Now as you can see I've already made the neccesary changes to reflect the operations I wanted, but lets start from scratch. The first part says define a new function called scanV_flip, accept a boolean input, and create a temporary (boolean) variable named V_scan. Next is to check that new temp variable V_scan, and if true, then perform writeCommand(0x20). This is what allows us to tell the driver, hey we are referring to your register address in hex 0x20. Then we create a new variable 8 bits long with uint8_t temp, and initialize it to readData() or the 8-bit sequence located at Register address 0x20. We now have some unknown sequence, that right now we really don't care. What we do want is is to flip the #1 bit in the sequence, like this XXXX X_XX. So if its a zero, make it a 1, if its a 1, make it a 0. For this operation I decided to use the XOR operator for the logic stated above. Now the number 2 is used because when we represent the number 2 in binary (using 8-bits) 0000 0010. So now matter whats int the rest of the sequence we'll only flip the 2nd bit. Lets say we wanted to flip the 3rd bit, XXXX _XXX. We would use the number 4. This is because each bit in the sequence is really just 2 ^ of that bit. So bit 0 is XXXX XXX_ and is equal to 1 (2^0), and bit 7 is _XXX XXXX and is equal to 128 (2^7). So we can write any sequence of binary in any number want by just knowing the bit we want to operate. Another example its lets say we wanted to flip the 3rd, 4th, and 7th bit, again I would use the XOR operator and write

temp ^= 152;

Because 1001 1000, with the bits 3, 4 and 7 flipped to one. So if we had the sequence read from the Register address 0x20 read out 44, or 0010 1100. Then after the XOR operator using temp ^= 152; the same address would read, 180 or 1011 0100 in binary.

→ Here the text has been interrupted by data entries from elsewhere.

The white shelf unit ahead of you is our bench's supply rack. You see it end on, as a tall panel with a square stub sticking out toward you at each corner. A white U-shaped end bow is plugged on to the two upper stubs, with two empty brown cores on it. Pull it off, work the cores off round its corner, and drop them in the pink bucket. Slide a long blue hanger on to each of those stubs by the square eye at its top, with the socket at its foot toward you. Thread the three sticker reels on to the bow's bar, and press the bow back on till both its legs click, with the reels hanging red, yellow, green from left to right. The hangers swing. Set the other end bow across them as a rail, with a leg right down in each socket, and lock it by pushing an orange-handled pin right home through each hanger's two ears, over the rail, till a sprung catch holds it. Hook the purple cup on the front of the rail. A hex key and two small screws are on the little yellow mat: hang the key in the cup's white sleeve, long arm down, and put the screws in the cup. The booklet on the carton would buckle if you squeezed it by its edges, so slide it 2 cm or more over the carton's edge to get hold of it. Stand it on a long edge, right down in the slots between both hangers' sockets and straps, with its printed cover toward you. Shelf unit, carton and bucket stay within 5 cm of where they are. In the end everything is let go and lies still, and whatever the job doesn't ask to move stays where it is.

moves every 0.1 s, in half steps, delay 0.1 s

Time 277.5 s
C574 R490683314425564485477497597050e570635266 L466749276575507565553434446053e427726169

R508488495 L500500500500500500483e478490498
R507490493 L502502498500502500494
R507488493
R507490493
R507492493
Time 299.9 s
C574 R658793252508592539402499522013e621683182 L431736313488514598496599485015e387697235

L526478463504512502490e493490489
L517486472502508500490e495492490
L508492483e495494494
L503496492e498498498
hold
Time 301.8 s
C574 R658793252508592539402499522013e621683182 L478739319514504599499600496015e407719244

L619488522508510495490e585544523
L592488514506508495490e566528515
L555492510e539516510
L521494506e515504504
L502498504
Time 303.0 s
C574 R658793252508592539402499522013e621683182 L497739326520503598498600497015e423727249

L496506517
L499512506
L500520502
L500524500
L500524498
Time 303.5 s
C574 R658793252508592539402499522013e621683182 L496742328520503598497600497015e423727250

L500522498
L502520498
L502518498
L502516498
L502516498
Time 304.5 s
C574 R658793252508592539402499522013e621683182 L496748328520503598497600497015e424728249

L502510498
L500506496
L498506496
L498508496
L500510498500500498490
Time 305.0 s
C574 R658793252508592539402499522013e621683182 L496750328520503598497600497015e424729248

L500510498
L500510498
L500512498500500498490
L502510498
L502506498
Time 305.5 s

I've corrected my mistake in the libraries and uploaded the new versions to Github. This was a good learning experience and a real wtf is going on. Especially when I would use just one function and it would work, but not two, and not if the same one was used again? Took awhile but that's the result. Good old fashioned learning by failure, after failure, and the desire to get it right.